Reputation: 11
We just went ahead with a deployment for one of our Hive based table. We renamed our column risk_old to risk_new (renamed). The table is period partitioned. However post deployment, we saw a strange behaviour that all data for that renamed column for all prior periods have been deleted/removed by null. Only newer period data is having values. How is this possible? How can we get back the data.
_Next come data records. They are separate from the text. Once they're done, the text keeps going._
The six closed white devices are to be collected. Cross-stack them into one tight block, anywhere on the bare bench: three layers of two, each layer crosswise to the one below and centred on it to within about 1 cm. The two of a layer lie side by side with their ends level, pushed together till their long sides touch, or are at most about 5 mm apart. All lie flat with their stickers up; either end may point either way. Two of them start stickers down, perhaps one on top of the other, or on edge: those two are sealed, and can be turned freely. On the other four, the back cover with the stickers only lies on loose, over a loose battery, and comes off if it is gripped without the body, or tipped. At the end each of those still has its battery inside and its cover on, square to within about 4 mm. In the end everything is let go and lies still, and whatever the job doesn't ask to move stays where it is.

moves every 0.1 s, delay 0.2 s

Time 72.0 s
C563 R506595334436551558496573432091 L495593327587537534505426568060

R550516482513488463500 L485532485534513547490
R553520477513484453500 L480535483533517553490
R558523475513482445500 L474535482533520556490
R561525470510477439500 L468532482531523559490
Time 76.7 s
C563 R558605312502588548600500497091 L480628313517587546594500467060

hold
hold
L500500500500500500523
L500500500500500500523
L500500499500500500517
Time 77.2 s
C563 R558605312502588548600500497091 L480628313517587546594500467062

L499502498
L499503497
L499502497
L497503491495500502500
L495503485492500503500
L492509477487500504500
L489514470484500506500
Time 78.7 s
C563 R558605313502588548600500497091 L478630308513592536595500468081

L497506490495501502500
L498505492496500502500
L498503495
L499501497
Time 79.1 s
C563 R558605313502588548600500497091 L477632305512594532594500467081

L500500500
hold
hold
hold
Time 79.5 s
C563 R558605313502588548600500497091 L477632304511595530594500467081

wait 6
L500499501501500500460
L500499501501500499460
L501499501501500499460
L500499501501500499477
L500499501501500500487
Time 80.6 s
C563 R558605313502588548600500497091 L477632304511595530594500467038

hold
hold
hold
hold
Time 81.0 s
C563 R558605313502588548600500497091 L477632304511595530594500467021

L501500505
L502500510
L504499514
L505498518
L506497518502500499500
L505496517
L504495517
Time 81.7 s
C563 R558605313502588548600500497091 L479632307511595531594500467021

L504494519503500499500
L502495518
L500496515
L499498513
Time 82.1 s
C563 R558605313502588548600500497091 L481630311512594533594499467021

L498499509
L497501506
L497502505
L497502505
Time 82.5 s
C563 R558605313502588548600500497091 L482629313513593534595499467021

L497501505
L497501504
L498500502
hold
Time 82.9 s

Sample data prior deployment:
id | risk_old | period |
---|---|---|
1234 | high | 20230927 |
2345 | low | 20230927 |
1234 | high | 20230928 |
2345 | low | 20230928 |
Steps for deployment:
Post deployment data:
id | risk_new | period |
---|---|---|
1234 | 20230927 | |
2345 | 20230927 | |
1234 | 20230928 | |
2345 | 20230928 | |
1234 | high | 20230929 |
2345 | low | 20230929 |
We are looking on how the new column risk_new can also populate all periods data? We cannot revert back changes since all downstream apps have also changed their code renaming columns to fetch data from our table. One catch in UAT, if we try altering back table name from risk_new back to risk_old, it is showing older data but not the newer one.
Any leads in how to retain the name column name with all periods of data? Thanks in advance
Upvotes: 1
Views: 159
Reputation: 7407
Renaming columns in hive with tables stored as parquet doesnt work properly. Because the schema info is stored in a file and the schema info changes when you fire alter table statement but underlying data doesnt change. This shows odd/old values for that column.
Clean solution would be -
Create a table with new definition from old table and rename columns while selecting
create table newtable as select id, risk_old as risk_new, period from oldtable ;
Drop old table drop table oldtable
.
Alter new table and rename to oldtable. alter table newtable rename to oldtable;
Upvotes: 0